ヴィルの言葉に、教皇は満足そうに頷いている。


「よくぞ申してくれました。さすがに軍神と言われるお方だけありますね。よろしい。あなたにすべてをお任せいたしましょう。存分に采配をお振るいください。我が教国も、支援は惜しみません。何かあれば何なりとご相談ください。カッセル、あなたを私の名代に任じます。くれぐれも頼みましたよ」


「ハハッ、不肖の身ではありますが、我が身命を賭して……」


恭しく頭を下げるカッセルを、にこやかな笑みで眺めながら教皇は、ゆっくりと席を立つ。


「年老いた私にできることなどありませんが……できるだけ、あなた方の作戦が計画通りに進むよう、手助けしていくことに致しましょう」


そんな言葉を残して、教皇は枢機卿たちを伴って部屋を後にしていった。


「……ふぅー。やれやれ」


教皇を見送った後、カッセルはさも疲れたといわんばかりの表情を浮かべながら、席にドカッと座る。その様子をヴィルは、口元だけをゆがめた表情で眺めている。

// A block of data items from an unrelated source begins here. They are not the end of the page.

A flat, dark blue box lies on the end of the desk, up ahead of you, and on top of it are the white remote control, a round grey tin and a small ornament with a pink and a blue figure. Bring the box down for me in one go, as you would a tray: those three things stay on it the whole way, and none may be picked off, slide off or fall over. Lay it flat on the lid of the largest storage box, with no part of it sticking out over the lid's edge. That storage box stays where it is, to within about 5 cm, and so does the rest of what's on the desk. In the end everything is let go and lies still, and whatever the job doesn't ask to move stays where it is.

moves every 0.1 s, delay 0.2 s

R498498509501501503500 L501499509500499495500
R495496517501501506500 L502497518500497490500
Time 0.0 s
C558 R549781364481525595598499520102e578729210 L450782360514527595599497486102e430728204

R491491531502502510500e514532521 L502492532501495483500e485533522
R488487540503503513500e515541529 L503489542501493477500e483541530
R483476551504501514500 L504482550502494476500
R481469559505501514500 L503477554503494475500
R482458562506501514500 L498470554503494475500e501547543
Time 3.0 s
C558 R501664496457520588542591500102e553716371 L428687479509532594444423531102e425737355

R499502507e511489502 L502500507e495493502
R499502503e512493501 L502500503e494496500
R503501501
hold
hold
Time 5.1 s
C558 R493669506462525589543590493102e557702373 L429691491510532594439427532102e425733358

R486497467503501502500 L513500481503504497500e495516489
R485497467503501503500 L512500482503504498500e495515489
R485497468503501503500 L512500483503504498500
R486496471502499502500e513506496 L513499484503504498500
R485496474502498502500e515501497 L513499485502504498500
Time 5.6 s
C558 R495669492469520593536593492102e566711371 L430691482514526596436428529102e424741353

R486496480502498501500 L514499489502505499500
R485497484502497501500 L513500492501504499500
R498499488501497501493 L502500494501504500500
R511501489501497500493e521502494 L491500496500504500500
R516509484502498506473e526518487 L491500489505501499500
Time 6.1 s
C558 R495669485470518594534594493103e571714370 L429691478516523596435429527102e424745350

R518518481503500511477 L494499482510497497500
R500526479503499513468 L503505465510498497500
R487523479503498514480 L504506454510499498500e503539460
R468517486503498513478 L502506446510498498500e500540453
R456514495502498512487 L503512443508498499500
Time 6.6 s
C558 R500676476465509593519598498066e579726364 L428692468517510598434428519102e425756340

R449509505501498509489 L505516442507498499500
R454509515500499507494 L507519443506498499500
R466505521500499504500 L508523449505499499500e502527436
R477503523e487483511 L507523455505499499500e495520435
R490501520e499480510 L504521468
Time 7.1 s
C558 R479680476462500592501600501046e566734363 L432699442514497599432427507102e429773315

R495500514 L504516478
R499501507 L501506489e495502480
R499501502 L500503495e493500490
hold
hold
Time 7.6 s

「いつもながら回りくどいことです。教皇聖下は、こういう重大なことに関しては基本的に、ご自身の考えを仰らない。いつも枢機卿の誰かが気を利かして今後の展開を述べなきゃいけない。茶番劇ですが、これがなかなか疲れるのですよ」


「ですが、カッセル殿のお話は、どうやら教皇聖下の思惑と一致していたようですね」


「まあ……ね」


カッセルは意地悪そうな笑みを一瞬浮かべたが、すぐに元の表情に戻って椅子に座り直し、姿勢を正して再びヴィルに話しかける。


「ところで、作戦の方は、順調なのですか?」


「ええ、それはもう。すでに準備は整っております。他にもいくつかの作戦が進行中です。問題はありません」


「そうですか。それでは、教皇聖下の許に参ります。できるだけ、あのお方の力を利用しなくては……。労力は、最小限にしたいですからね」


「同感です」


二人は顔を見合わせながら、クスクスと笑い合った。この二日後、クリミアーナ教国の首都、アフロディーテから一人の使者が送られ、同時にその裏で、ある作戦が実行された。その内容と意図をリノスたちは知る由もなかった……。